The supersonic mixing layers with complex background waves are formed by the rocket jet and the entrained air in the mixing section of rocket-based combined-cycle (RBCC) engine during ejector mode. To achieve mixing enhancement of primary and secondary flows in confined space, a converging-diverging mixing duct was designed in this study. For a typical flight regime of RBCC ejector mode, the effects of the mixer geometry including the contraction ratio, the throat position of mixer and the converging angle on the flow structures and mixing characteristics in the converging-diverging mixing duct under no backpressure condition were numerically investigated. A detailed discussion on the mechanism of mixing enhancement in this mixer configuration was also presented.

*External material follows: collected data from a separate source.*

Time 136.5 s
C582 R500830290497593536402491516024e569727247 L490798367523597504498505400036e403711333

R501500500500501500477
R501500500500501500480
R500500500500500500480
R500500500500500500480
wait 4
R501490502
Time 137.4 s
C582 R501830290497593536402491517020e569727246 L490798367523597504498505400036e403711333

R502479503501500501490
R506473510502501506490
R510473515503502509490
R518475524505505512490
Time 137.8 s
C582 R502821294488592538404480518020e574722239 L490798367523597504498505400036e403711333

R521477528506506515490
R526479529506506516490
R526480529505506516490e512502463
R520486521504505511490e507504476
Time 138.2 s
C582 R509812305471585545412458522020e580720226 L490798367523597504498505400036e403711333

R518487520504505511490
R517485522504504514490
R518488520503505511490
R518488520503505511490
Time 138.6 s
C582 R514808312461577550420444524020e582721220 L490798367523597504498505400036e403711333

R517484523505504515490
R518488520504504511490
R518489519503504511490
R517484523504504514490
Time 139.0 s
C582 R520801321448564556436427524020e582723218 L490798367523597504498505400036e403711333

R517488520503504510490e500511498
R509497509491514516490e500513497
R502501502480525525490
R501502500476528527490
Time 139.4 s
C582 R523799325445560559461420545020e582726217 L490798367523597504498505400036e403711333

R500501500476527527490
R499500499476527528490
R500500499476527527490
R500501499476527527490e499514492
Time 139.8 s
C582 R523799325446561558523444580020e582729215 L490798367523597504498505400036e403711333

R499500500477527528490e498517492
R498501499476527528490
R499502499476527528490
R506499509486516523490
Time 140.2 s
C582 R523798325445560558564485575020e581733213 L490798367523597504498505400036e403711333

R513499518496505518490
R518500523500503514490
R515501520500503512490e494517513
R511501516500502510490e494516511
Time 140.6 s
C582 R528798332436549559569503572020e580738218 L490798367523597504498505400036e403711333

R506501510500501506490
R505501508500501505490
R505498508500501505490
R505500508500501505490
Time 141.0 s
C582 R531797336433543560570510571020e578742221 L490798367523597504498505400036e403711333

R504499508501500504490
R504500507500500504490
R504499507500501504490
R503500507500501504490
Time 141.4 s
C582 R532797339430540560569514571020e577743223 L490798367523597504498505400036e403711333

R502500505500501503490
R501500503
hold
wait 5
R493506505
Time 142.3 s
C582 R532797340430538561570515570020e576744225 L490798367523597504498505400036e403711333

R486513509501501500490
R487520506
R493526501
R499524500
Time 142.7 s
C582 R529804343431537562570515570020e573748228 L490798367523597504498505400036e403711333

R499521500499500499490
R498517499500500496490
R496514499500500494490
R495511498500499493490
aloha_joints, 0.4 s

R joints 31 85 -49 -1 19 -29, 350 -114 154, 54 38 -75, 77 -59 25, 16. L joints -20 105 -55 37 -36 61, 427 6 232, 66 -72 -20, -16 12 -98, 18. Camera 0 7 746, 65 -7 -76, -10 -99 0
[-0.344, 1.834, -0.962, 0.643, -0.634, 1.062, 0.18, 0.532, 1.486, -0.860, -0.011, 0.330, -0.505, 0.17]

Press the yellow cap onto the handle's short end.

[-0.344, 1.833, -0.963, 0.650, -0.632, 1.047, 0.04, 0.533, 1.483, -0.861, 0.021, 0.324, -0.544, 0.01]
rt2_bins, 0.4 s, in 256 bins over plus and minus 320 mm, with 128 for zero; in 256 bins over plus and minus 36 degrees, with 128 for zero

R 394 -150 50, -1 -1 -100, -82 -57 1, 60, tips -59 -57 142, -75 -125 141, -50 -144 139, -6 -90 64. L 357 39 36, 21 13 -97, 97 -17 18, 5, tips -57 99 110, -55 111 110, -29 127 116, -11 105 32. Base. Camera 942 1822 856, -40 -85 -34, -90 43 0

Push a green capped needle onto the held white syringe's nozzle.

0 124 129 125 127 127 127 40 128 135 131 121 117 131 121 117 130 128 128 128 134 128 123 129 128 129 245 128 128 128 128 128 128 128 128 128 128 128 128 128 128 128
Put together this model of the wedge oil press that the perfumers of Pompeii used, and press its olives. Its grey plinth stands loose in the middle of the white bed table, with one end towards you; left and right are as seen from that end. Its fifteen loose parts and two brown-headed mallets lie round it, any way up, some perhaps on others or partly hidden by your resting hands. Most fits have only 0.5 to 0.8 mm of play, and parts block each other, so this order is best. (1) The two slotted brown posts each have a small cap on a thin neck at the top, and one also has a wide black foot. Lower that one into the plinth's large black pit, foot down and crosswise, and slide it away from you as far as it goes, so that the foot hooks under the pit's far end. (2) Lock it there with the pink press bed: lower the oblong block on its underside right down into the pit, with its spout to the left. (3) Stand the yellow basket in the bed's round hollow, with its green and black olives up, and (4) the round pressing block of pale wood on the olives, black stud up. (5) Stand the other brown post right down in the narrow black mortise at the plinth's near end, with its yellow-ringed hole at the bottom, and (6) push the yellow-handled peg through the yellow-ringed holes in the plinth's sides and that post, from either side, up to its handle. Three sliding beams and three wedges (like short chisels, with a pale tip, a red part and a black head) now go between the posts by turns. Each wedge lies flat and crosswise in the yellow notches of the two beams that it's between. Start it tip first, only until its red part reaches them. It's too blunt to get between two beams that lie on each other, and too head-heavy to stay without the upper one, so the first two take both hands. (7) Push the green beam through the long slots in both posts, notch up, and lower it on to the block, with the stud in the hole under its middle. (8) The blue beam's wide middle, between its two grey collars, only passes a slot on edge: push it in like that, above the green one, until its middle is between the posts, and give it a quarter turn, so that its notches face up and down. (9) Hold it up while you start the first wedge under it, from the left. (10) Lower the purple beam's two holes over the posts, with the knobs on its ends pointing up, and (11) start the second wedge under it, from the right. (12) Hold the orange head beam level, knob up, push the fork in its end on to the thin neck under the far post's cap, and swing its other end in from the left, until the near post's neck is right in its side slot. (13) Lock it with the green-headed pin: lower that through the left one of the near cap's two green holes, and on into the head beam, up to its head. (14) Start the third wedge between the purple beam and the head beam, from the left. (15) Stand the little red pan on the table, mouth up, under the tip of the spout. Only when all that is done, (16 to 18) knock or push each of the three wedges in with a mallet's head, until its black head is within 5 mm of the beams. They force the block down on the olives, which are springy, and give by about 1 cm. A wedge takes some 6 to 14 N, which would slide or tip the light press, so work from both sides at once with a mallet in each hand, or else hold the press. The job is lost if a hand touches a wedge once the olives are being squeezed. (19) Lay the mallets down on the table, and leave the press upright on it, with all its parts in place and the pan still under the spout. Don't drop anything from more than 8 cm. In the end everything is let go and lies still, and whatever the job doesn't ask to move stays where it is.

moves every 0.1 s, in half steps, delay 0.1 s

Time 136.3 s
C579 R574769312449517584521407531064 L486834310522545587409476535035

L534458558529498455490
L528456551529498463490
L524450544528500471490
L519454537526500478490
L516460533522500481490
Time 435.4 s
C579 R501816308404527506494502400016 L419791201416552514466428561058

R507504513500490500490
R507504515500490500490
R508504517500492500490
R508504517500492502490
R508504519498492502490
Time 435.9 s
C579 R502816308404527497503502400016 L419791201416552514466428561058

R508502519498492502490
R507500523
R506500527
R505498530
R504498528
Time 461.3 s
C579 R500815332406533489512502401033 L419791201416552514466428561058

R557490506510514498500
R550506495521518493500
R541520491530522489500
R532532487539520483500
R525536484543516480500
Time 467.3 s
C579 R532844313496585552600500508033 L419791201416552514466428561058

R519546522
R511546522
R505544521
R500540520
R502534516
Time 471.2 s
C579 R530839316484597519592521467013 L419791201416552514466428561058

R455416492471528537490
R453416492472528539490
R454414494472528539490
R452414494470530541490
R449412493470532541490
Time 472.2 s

The results indicate that appropriately increasing the contraction ratio can significantly strengthen the interactions of background shock waves with supersonic mixing layer in the converging-diverging mixing duct, which effectively promotes the rapid and sufficient mixing between primary flow and secondary flow. Besides, shortening the length from the mixer inlet to the throat position can enhance the growth rate of mixing layer and the mixing efficiency of two flows in the upstream region of converging-diverging mixing duct to some extent. However, in the downstream far-field region, the variations of throat position have little impact on the scalar mixing process in supersonic mixing layer. Moreover, it is found that increasing the converging angle has no obvious effect on intensifying the mixing performance of the converging-diverging mixing duct. On the contrary, it may lead to a dramatic decrease in total pressure recovery. Further analysis reveals that the oblique shocks generated at the compression corner and the separation shocks formed in the divergent section interact with the supersonic mixing layer, which contributes to mixing enhancement in the converging-diverging mixing duct.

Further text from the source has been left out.